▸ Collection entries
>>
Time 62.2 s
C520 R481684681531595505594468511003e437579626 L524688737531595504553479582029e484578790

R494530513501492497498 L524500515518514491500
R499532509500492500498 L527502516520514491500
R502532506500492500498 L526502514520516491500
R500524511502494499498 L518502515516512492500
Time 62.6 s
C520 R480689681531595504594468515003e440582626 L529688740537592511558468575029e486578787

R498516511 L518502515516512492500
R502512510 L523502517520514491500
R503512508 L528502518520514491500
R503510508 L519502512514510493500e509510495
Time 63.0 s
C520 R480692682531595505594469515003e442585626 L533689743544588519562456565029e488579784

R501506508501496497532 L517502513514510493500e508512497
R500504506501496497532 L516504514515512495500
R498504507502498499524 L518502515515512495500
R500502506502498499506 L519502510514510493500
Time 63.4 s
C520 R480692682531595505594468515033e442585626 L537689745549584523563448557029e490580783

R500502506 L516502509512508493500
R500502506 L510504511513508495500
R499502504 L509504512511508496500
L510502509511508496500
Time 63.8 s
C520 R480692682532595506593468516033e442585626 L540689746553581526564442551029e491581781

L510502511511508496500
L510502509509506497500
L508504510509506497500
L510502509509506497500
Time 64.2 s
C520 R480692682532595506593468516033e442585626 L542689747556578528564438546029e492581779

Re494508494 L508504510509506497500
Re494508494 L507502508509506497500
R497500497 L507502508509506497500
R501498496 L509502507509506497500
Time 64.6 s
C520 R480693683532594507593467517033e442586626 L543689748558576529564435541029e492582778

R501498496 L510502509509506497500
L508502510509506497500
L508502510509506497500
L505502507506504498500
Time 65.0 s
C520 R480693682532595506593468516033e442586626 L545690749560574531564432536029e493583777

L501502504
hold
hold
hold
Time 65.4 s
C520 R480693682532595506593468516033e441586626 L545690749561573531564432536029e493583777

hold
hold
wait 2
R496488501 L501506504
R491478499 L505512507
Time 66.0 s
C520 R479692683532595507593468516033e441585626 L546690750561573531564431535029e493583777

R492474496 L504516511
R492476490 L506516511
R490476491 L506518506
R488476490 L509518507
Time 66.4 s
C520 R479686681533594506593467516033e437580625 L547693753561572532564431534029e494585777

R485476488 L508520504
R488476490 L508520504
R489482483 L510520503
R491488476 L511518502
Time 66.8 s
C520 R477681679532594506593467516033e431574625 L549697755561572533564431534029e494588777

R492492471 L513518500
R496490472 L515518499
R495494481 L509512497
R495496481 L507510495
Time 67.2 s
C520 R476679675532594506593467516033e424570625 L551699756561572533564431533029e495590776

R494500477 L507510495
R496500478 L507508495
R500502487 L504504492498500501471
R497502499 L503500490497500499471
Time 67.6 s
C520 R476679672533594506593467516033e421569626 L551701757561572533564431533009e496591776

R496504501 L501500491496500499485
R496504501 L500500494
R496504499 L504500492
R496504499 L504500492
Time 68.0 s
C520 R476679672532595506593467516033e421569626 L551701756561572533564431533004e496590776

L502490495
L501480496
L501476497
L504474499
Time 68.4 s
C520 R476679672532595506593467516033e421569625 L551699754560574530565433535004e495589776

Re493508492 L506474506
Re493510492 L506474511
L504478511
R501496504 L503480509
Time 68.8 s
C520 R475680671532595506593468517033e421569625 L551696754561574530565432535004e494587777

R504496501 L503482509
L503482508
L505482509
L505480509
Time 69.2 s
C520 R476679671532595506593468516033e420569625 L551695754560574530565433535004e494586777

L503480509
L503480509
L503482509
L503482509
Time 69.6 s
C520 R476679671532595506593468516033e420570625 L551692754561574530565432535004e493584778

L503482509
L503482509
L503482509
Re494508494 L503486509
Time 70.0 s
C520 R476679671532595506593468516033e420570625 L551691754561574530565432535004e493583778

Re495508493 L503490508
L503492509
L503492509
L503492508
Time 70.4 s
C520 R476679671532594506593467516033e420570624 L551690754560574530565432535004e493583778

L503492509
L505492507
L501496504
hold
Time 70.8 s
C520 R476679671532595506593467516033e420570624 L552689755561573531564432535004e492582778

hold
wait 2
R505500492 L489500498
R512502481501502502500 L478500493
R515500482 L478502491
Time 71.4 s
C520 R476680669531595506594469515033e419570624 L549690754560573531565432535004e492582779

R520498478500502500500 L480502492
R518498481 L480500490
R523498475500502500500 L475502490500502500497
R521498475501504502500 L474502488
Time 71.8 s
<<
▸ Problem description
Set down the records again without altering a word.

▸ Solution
Time 62.2 s
C520 R481684681531595505594468511003e437579626 L524688737531595504553479582029e484578790

R494530513501492497498 L524500515518514491500
R499532509500492500498 L527502516520514491500
R502532506500492500498 L526502514520516491500
R500524511502494499498 L518502515516512492500
Time 62.6 s
C520 R480689681531595504594468515003e440582626 L529688740537592511558468575029e486578787

R498516511 L518502515516512492500
R502512510 L523502517520514491500
R503512508 L528502518520514491500
R503510508 L519502512514510493500e509510495
Time 63.0 s
C520 R480692682531595505594469515003e442585626 L533689743544588519562456565029e488579784

R501506508501496497532 L517502513514510493500e508512497
R500504506501496497532 L516504514515512495500
R498504507502498499524 L518502515515512495500
R500502506502498499506 L519502510514510493500
Time 63.4 s
C520 R480692682531595505594468515033e442585626 L537689745549584523563448557029e490580783

R500502506 L516502509512508493500
R500502506 L510504511513508495500
R499502504 L509504512511508496500
L510502509511508496500
Time 63.8 s
C520 R480692682532595506593468516033e442585626 L540689746553581526564442551029e491581781

L510502511511508496500
L510502509509506497500
L508504510509506497500
L510502509509506497500
Time 64.2 s
C520 R480692682532595506593468516033e442585626 L542689747556578528564438546029e492581779

Re494508494 L508504510509506497500
Re494508494 L507502508509506497500
R497500497 L507502508509506497500
R501498496 L509502507509506497500
Time 64.6 s
C520 R480693683532594507593467517033e442586626 L543689748558576529564435541029e492582778

R501498496 L510502509509506497500
L508502510509506497500
L508502510509506497500
L505502507506504498500
Time 65.0 s
C520 R480693682532595506593468516033e442586626 L545690749560574531564432536029e493583777

L501502504
hold
hold
hold
Time 65.4 s
C520 R480693682532595506593468516033e441586626 L545690749561573531564432536029e493583777

hold
hold
wait 2
R496488501 L501506504
R491478499 L505512507
Time 66.0 s
C520 R479692683532595507593468516033e441585626 L546690750561573531564431535029e493583777

R492474496 L504516511
R492476490 L506516511
R490476491 L506518506
R488476490 L509518507
Time 66.4 s
C520 R479686681533594506593467516033e437580625 L547693753561572532564431534029e494585777

R485476488 L508520504
R488476490 L508520504
R489482483 L510520503
R491488476 L511518502
Time 66.8 s
C520 R477681679532594506593467516033e431574625 L549697755561572533564431534029e494588777

R492492471 L513518500
R496490472 L515518499
R495494481 L509512497
R495496481 L507510495
Time 67.2 s
C520 R476679675532594506593467516033e424570625 L551699756561572533564431533029e495590776

R494500477 L507510495
R496500478 L507508495
R500502487 L504504492498500501471
R497502499 L503500490497500499471
Time 67.6 s
C520 R476679672533594506593467516033e421569626 L551701757561572533564431533009e496591776

R496504501 L501500491496500499485
R496504501 L500500494
R496504499 L504500492
R496504499 L504500492
Time 68.0 s
C520 R476679672532595506593467516033e421569626 L551701756561572533564431533004e496590776

L502490495
L501480496
L501476497
L504474499
Time 68.4 s
C520 R476679672532595506593467516033e421569625 L551699754560574530565433535004e495589776

Re493508492 L506474506
Re493510492 L506474511
L504478511
R501496504 L503480509
Time 68.8 s
C520 R475680671532595506593468517033e421569625 L551696754561574530565432535004e494587777

R504496501 L503482509
L503482508
L505482509
L505480509
Time 69.2 s
C520 R476679671532595506593468516033e420569625 L551695754560574530565433535004e494586777

L503480509
L503480509
L503482509
L503482509
Time 69.6 s
C520 R476679671532595506593468516033e420570625 L551692754561574530565432535004e493584778

L503482509
L503482509
L503482509
Re494508494 L503486509
Time 70.0 s
C520 R476679671532595506593468516033e420570625 L551691754561574530565432535004e493583778

Re495508493 L503490508
L503492509
L503492509
L503492508
Time 70.4 s
C520 R476679671532594506593467516033e420570624 L551690754560574530565432535004e493583778

L503492509
L505492507
L501496504
hold
Time 70.8 s
C520 R476679671532595506593467516033e420570624 L552689755561573531564432535004e492582778

hold
wait 2
R505500492 L489500498
R512502481501502502500 L478500493
R515500482 L478502491
Time 71.4 s
C520 R476680669531595506594469515033e419570624 L549690754560573531565432535004e492582779

R520498478500502500500 L480502492
R518498481 L480500490
R523498475500502500500 L475502490500502500497
R521498475501504502500 L474502488
Time 71.8 s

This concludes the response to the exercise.